На двух размозженных вагонах, изрыгавших пламя и дым, беспомощно растянулся локомотив. Его гудок заклинило на пронзительном вопле баньши[76], который милосердно заглушал крики гибнущих под завалами и от огня или искалеченных и раненых, корчившихся под ногами у тех, кого сковал шок. Главный вход обвалился, и огонь и дым сочились по лестнице в подвалы. У стены виднелся холмик еще шевелившихся тел: один из вагонов снесло с рельсов и протащило по платформе, как дьявольский снегоочиститель, сметающий все на своем пути. Теперь он лежал на боку, истекая густым дымом. Отрезанная от Мими и Евы непреодолимой преградой, стояла девочка в школьном берете и с сумкой через плечо. Она смотрела на ошметки руки, болтавшиеся на хряще и артерии, которая заливала платформу фонтаном крови.
Женщины испуганно переглянулись. Бежать было некуда — оставалось лезть через стену на другом конце тоннеля. Но как? На нее не забраться без лестницы или чего-нибудь в этом роде. У стены лежал кусок искореженных рельсов, на одной полосе которых еще сохранился бетонный башмак. Не говоря ни слова — разговоры были бесполезны посреди какофонии, которой как будто пропиталась каждая клетка, — они потащили рельс к отвесной стене, задыхаясь в клубах дыма и пара, с трудом разбирая дорогу. Легкие бунтовали, Еву рвало, но женщины все-таки дотянули свою импровизированную лестницу до места назначения.

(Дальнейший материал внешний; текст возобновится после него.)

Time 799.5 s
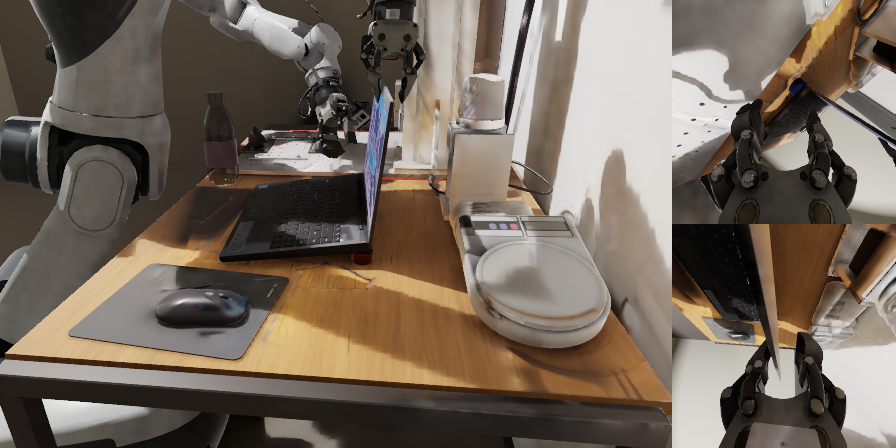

Мими полезла наверх, оступилась и почувствовала, как зазубренный край врезался в ногу. Всхлипывая и задыхаясь, она нащупала край стены и подтянулась к более чистому воздуху. Когда Ева затрепыхалась рядом, давясь и с бульканьем глотая воздух, Мими стошнило. Вдвоем, словно тряпичные куклы, они висели на стене. Чад лавинами сходил по их затылкам; истерзанные, измочаленные руки и волосы безвольно болтались. У женщин не было сил даже на то, чтобы открыть ослепшие, разъеденные дымом глаза, но сквозь плотно зажмуренные веки все равно можно было различить красные и желтые сполохи.